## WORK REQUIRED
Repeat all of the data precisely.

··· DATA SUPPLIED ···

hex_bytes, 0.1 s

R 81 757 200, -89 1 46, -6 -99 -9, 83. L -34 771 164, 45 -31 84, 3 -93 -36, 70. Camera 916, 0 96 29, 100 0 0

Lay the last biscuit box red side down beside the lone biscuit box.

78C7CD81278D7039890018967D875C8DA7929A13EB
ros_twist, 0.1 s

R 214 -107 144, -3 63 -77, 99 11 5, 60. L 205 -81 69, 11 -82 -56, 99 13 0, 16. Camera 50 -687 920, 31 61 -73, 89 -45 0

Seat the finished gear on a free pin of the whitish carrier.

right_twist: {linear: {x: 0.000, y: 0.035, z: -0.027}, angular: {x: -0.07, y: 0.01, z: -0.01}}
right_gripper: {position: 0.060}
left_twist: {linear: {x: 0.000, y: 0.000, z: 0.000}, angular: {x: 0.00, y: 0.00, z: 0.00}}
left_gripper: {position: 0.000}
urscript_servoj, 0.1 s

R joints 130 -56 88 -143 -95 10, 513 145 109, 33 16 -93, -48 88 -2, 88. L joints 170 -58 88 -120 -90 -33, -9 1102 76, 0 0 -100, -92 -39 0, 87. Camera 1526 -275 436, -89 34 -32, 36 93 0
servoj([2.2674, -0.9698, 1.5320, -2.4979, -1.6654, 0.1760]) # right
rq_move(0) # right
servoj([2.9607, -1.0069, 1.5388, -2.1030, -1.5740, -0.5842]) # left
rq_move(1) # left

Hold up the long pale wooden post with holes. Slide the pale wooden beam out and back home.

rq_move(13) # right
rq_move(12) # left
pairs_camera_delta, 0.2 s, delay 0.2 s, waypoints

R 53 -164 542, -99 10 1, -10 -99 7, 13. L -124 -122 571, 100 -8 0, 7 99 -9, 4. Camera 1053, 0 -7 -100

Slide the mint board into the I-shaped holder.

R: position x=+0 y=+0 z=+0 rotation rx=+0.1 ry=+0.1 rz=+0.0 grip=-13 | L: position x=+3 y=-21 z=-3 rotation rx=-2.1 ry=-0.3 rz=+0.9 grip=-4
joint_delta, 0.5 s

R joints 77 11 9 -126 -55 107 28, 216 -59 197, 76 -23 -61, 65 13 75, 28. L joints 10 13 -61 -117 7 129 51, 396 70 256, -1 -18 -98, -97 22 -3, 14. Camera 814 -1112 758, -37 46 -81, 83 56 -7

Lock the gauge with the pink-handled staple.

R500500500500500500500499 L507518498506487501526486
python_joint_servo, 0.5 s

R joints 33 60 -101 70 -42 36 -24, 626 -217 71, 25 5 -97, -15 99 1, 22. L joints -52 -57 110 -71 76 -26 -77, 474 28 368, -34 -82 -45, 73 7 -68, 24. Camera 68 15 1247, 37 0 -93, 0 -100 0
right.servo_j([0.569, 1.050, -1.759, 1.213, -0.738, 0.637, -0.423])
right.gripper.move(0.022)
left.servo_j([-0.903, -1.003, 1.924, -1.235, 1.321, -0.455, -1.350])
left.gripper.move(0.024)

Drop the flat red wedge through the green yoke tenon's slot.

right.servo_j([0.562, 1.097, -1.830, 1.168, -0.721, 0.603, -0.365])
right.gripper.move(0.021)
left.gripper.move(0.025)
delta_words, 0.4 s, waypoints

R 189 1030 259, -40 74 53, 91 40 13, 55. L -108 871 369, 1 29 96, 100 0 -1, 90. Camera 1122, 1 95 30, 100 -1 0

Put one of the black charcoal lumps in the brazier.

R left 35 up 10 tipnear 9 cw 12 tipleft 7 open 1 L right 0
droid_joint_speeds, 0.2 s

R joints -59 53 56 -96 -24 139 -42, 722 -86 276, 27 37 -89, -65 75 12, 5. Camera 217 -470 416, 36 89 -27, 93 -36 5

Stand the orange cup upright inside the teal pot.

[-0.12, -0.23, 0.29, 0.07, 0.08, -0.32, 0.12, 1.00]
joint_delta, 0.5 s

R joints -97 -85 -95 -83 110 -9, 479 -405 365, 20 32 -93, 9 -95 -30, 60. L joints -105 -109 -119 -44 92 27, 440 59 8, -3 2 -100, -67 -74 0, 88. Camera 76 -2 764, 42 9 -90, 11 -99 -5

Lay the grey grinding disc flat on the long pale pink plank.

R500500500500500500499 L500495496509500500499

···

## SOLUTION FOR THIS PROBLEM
hex_bytes, 0.1 s

R 81 757 200, -89 1 46, -6 -99 -9, 83. L -34 771 164, 45 -31 84, 3 -93 -36, 70. Camera 916, 0 96 29, 100 0 0

Lay the last biscuit box red side down beside the lone biscuit box.

78C7CD81278D7039890018967D875C8DA7929A13EB
ros_twist, 0.1 s

R 214 -107 144, -3 63 -77, 99 11 5, 60. L 205 -81 69, 11 -82 -56, 99 13 0, 16. Camera 50 -687 920, 31 61 -73, 89 -45 0

Seat the finished gear on a free pin of the whitish carrier.

right_twist: {linear: {x: 0.000, y: 0.035, z: -0.027}, angular: {x: -0.07, y: 0.01, z: -0.01}}
right_gripper: {position: 0.060}
left_twist: {linear: {x: 0.000, y: 0.000, z: 0.000}, angular: {x: 0.00, y: 0.00, z: 0.00}}
left_gripper: {position: 0.000}
urscript_servoj, 0.1 s

R joints 130 -56 88 -143 -95 10, 513 145 109, 33 16 -93, -48 88 -2, 88. L joints 170 -58 88 -120 -90 -33, -9 1102 76, 0 0 -100, -92 -39 0, 87. Camera 1526 -275 436, -89 34 -32, 36 93 0
servoj([2.2674, -0.9698, 1.5320, -2.4979, -1.6654, 0.1760]) # right
rq_move(0) # right
servoj([2.9607, -1.0069, 1.5388, -2.1030, -1.5740, -0.5842]) # left
rq_move(1) # left

Hold up the long pale wooden post with holes. Slide the pale wooden beam out and back home.

rq_move(13) # right
rq_move(12) # left
pairs_camera_delta, 0.2 s, delay 0.2 s, waypoints

R 53 -164 542, -99 10 1, -10 -99 7, 13. L -124 -122 571, 100 -8 0, 7 99 -9, 4. Camera 1053, 0 -7 -100

Slide the mint board into the I-shaped holder.

R: position x=+0 y=+0 z=+0 rotation rx=+0.1 ry=+0.1 rz=+0.0 grip=-13 | L: position x=+3 y=-21 z=-3 rotation rx=-2.1 ry=-0.3 rz=+0.9 grip=-4
joint_delta, 0.5 s

R joints 77 11 9 -126 -55 107 28, 216 -59 197, 76 -23 -61, 65 13 75, 28. L joints 10 13 -61 -117 7 129 51, 396 70 256, -1 -18 -98, -97 22 -3, 14. Camera 814 -1112 758, -37 46 -81, 83 56 -7

Lock the gauge with the pink-handled staple.

R500500500500500500500499 L507518498506487501526486
python_joint_servo, 0.5 s

R joints 33 60 -101 70 -42 36 -24, 626 -217 71, 25 5 -97, -15 99 1, 22. L joints -52 -57 110 -71 76 -26 -77, 474 28 368, -34 -82 -45, 73 7 -68, 24. Camera 68 15 1247, 37 0 -93, 0 -100 0
right.servo_j([0.569, 1.050, -1.759, 1.213, -0.738, 0.637, -0.423])
right.gripper.move(0.022)
left.servo_j([-0.903, -1.003, 1.924, -1.235, 1.321, -0.455, -1.350])
left.gripper.move(0.024)

Drop the flat red wedge through the green yoke tenon's slot.

right.servo_j([0.562, 1.097, -1.830, 1.168, -0.721, 0.603, -0.365])
right.gripper.move(0.021)
left.gripper.move(0.025)
delta_words, 0.4 s, waypoints

R 189 1030 259, -40 74 53, 91 40 13, 55. L -108 871 369, 1 29 96, 100 0 -1, 90. Camera 1122, 1 95 30, 100 -1 0

Put one of the black charcoal lumps in the brazier.

R left 35 up 10 tipnear 9 cw 12 tipleft 7 open 1 L right 0
droid_joint_speeds, 0.2 s

R joints -59 53 56 -96 -24 139 -42, 722 -86 276, 27 37 -89, -65 75 12, 5. Camera 217 -470 416, 36 89 -27, 93 -36 5

Stand the orange cup upright inside the teal pot.

[-0.12, -0.23, 0.29, 0.07, 0.08, -0.32, 0.12, 1.00]
joint_delta, 0.5 s

R joints -97 -85 -95 -83 110 -9, 479 -405 365, 20 32 -93, 9 -95 -30, 60. L joints -105 -109 -119 -44 92 27, 440 59 8, -3 2 -100, -67 -74 0, 88. Camera 76 -2 764, 42 9 -90, 11 -99 -5

Lay the grey grinding disc flat on the long pale pink plank.

R500500500500500500499 L500495496509500500499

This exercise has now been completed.